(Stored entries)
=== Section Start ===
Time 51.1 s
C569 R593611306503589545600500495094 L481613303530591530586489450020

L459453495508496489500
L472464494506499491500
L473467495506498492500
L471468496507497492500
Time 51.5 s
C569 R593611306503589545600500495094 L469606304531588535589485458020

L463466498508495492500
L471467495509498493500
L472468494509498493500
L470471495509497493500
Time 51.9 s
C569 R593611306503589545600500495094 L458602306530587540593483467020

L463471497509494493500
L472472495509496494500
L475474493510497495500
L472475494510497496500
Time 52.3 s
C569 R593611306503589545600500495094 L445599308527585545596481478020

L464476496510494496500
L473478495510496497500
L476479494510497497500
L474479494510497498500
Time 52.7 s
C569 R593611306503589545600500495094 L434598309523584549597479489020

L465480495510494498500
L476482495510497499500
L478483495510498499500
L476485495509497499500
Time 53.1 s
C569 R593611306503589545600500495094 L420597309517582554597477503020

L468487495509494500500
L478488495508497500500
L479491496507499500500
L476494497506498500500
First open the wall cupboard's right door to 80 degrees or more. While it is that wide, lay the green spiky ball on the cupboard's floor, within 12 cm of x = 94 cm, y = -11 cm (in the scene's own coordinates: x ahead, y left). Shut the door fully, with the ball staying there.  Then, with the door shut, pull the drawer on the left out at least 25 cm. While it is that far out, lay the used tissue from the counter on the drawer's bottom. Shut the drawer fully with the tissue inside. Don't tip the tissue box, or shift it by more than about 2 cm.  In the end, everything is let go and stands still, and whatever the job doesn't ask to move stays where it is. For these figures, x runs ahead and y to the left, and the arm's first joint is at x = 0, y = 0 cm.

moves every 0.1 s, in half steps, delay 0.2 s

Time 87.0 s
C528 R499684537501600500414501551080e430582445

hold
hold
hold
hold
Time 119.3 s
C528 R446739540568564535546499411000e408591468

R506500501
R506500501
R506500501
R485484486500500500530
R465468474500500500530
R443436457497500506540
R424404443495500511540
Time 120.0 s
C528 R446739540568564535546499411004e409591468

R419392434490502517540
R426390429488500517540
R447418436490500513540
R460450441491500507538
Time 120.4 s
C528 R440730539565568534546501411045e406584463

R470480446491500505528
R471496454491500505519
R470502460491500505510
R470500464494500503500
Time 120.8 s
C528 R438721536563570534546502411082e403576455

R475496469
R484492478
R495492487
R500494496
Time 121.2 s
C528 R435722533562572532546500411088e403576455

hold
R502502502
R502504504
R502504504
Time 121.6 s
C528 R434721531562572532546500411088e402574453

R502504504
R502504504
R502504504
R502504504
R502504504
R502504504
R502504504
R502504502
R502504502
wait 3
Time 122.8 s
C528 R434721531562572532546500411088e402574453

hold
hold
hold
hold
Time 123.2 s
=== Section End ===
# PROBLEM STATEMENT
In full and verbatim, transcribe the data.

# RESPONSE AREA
Time 51.1 s
C569 R593611306503589545600500495094 L481613303530591530586489450020

L459453495508496489500
L472464494506499491500
L473467495506498492500
L471468496507497492500
Time 51.5 s
C569 R593611306503589545600500495094 L469606304531588535589485458020

L463466498508495492500
L471467495509498493500
L472468494509498493500
L470471495509497493500
Time 51.9 s
C569 R593611306503589545600500495094 L458602306530587540593483467020

L463471497509494493500
L472472495509496494500
L475474493510497495500
L472475494510497496500
Time 52.3 s
C569 R593611306503589545600500495094 L445599308527585545596481478020

L464476496510494496500
L473478495510496497500
L476479494510497497500
L474479494510497498500
Time 52.7 s
C569 R593611306503589545600500495094 L434598309523584549597479489020

L465480495510494498500
L476482495510497499500
L478483495510498499500
L476485495509497499500
Time 53.1 s
C569 R593611306503589545600500495094 L420597309517582554597477503020

L468487495509494500500
L478488495508497500500
L479491496507499500500
L476494497506498500500
First open the wall cupboard's right door to 80 degrees or more. While it is that wide, lay the green spiky ball on the cupboard's floor, within 12 cm of x = 94 cm, y = -11 cm (in the scene's own coordinates: x ahead, y left). Shut the door fully, with the ball staying there.  Then, with the door shut, pull the drawer on the left out at least 25 cm. While it is that far out, lay the used tissue from the counter on the drawer's bottom. Shut the drawer fully with the tissue inside. Don't tip the tissue box, or shift it by more than about 2 cm.  In the end, everything is let go and stands still, and whatever the job doesn't ask to move stays where it is. For these figures, x runs ahead and y to the left, and the arm's first joint is at x = 0, y = 0 cm.

moves every 0.1 s, in half steps, delay 0.2 s

Time 87.0 s
C528 R499684537501600500414501551080e430582445

hold
hold
hold
hold
Time 119.3 s
C528 R446739540568564535546499411000e408591468

R506500501
R506500501
R506500501
R485484486500500500530
R465468474500500500530
R443436457497500506540
R424404443495500511540
Time 120.0 s
C528 R446739540568564535546499411004e409591468

R419392434490502517540
R426390429488500517540
R447418436490500513540
R460450441491500507538
Time 120.4 s
C528 R440730539565568534546501411045e406584463

R470480446491500505528
R471496454491500505519
R470502460491500505510
R470500464494500503500
Time 120.8 s
C528 R438721536563570534546502411082e403576455

R475496469
R484492478
R495492487
R500494496
Time 121.2 s
C528 R435722533562572532546500411088e403576455

hold
R502502502
R502504504
R502504504
Time 121.6 s
C528 R434721531562572532546500411088e402574453

R502504504
R502504504
R502504504
R502504504
R502504504
R502504504
R502504504
R502504502
R502504502
wait 3
Time 122.8 s
C528 R434721531562572532546500411088e402574453

hold
hold
hold
hold
Time 123.2 s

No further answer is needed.